Очень важно обращение искусства к природе – в это время такое внимание звучит как вызов цивилизаторским и модернистским намерениям новой культуры; так искусство в наиболее радикальной форме противостоит влиянию модных течений нового времени – конструктивизма, супрематизма и производственного искусства; так оно возвращается к космизму Николая Фёдорова и пантеизму серебряного века.

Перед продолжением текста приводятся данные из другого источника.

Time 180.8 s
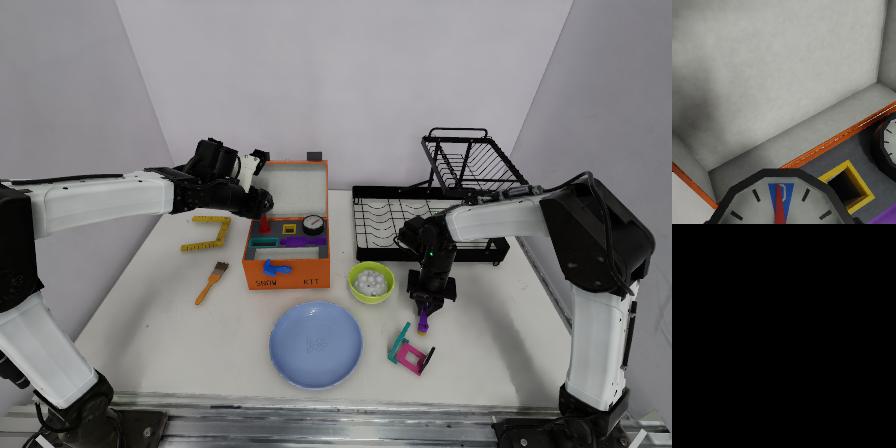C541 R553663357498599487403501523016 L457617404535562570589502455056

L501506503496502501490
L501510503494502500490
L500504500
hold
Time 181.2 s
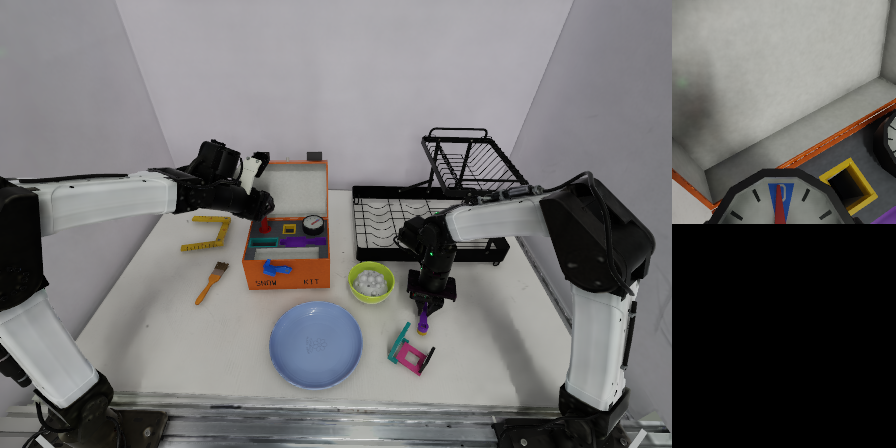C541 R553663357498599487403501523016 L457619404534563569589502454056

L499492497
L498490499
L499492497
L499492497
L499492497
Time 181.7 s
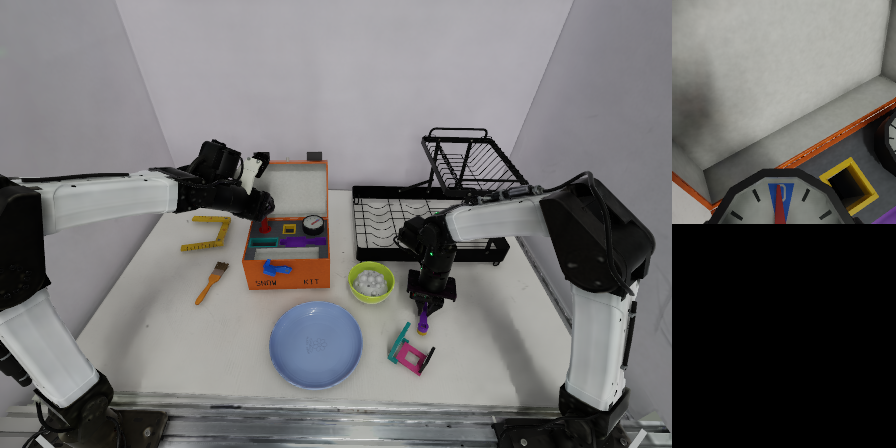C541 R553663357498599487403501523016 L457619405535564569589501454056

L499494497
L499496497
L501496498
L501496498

Складывается впечатление, что роман сохранил свою актуальность в культуре двадцатых годов. Особого внимания заслуживает присутствующая в тексте идея о границе языка как границе реальности; там, где язык превращается в бред душевнобольного, в фонетическую (акустическую) пародию на смысл, там прерывается пространство привычного мира и начинают действовать правила, противные установленным и понятным, начинается что-то непонятное и неправдоподобное, пугающее и убивающее. (В скобках заметим, что председателем Акустической комиссии московских театров в романе Булгакова был требовавший разоблачения и в результате выставленный в неприглядном свете, и просто из желания разоблачения попавший в какую-то дурацкую ситуацию Аркадий Аполлонович Семплеяров.)
Из этого заграничья возникает в первую очередь фигура смешно коверкающей русский язык «иностранной немки», за которой скрывается покойница, твердящая одни и те же слова. (И как здесь не вспомнить известное «Я-то?.. – переспросил профессор и вдруг задумался. – Да, пожалуй, немец…»?)